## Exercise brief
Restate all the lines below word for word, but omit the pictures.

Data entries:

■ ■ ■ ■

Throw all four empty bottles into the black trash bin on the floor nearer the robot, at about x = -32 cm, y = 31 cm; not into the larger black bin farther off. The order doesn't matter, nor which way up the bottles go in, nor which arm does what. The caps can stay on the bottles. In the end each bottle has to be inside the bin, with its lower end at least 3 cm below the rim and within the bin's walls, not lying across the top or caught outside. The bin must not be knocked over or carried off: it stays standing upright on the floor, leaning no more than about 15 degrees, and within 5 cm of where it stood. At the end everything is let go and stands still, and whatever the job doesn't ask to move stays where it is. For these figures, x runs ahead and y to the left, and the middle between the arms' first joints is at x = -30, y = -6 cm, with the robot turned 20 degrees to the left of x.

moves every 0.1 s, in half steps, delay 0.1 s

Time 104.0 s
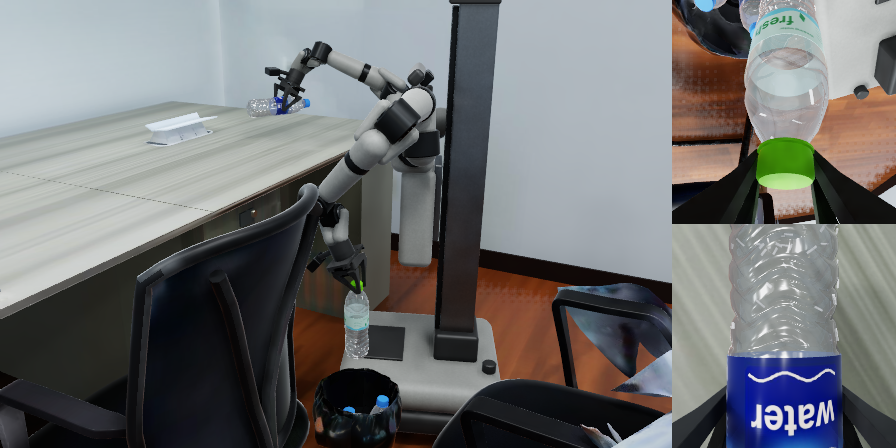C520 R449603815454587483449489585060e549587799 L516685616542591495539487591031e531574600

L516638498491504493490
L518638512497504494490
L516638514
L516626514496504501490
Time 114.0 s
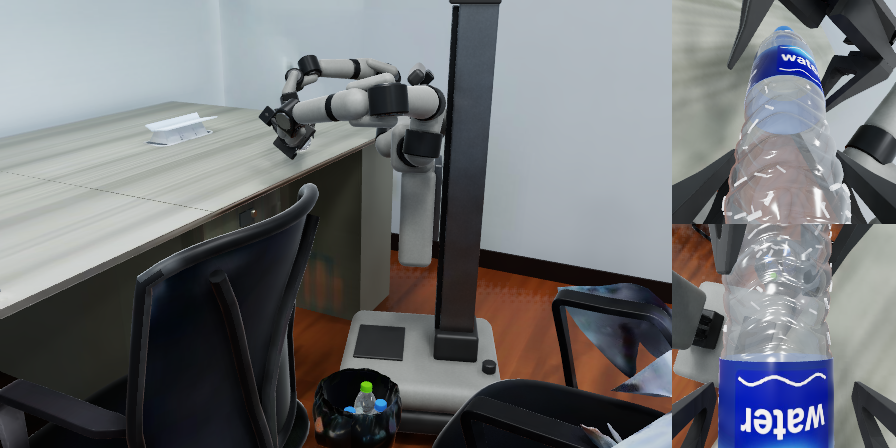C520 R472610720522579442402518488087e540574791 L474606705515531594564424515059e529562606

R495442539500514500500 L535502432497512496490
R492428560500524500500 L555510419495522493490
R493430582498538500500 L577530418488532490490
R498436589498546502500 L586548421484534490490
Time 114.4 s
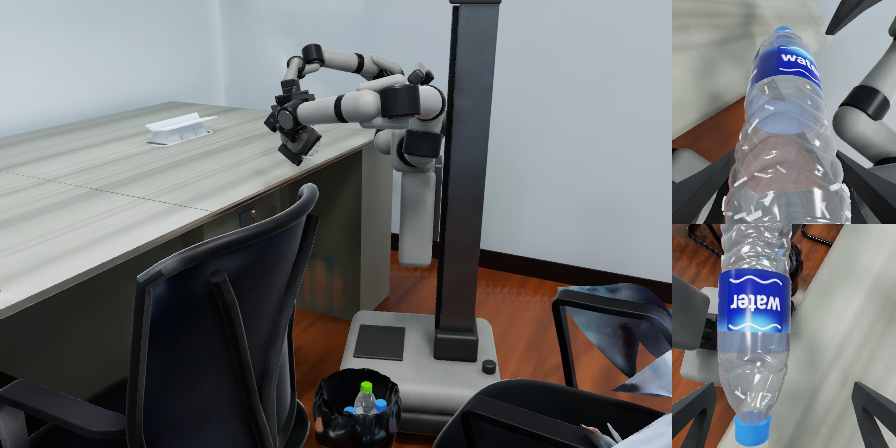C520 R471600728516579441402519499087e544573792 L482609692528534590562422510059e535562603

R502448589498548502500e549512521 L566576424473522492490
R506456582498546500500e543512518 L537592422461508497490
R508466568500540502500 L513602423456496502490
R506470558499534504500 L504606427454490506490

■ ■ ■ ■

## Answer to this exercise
Throw all four empty bottles into the black trash bin on the floor nearer the robot, at about x = -32 cm, y = 31 cm; not into the larger black bin farther off. The order doesn't matter, nor which way up the bottles go in, nor which arm does what. The caps can stay on the bottles. In the end each bottle has to be inside the bin, with its lower end at least 3 cm below the rim and within the bin's walls, not lying across the top or caught outside. The bin must not be knocked over or carried off: it stays standing upright on the floor, leaning no more than about 15 degrees, and within 5 cm of where it stood. At the end everything is let go and stands still, and whatever the job doesn't ask to move stays where it is. For these figures, x runs ahead and y to the left, and the middle between the arms' first joints is at x = -30, y = -6 cm, with the robot turned 20 degrees to the left of x.

moves every 0.1 s, in half steps, delay 0.1 s

Time 104.0 s
C520 R449603815454587483449489585060e549587799 L516685616542591495539487591031e531574600

L516638498491504493490
L518638512497504494490
L516638514
L516626514496504501490
Time 114.0 s
C520 R472610720522579442402518488087e540574791 L474606705515531594564424515059e529562606

R495442539500514500500 L535502432497512496490
R492428560500524500500 L555510419495522493490
R493430582498538500500 L577530418488532490490
R498436589498546502500 L586548421484534490490
Time 114.4 s
C520 R471600728516579441402519499087e544573792 L482609692528534590562422510059e535562603

R502448589498548502500e549512521 L566576424473522492490
R506456582498546500500e543512518 L537592422461508497490
R508466568500540502500 L513602423456496502490
R506470558499534504500 L504606427454490506490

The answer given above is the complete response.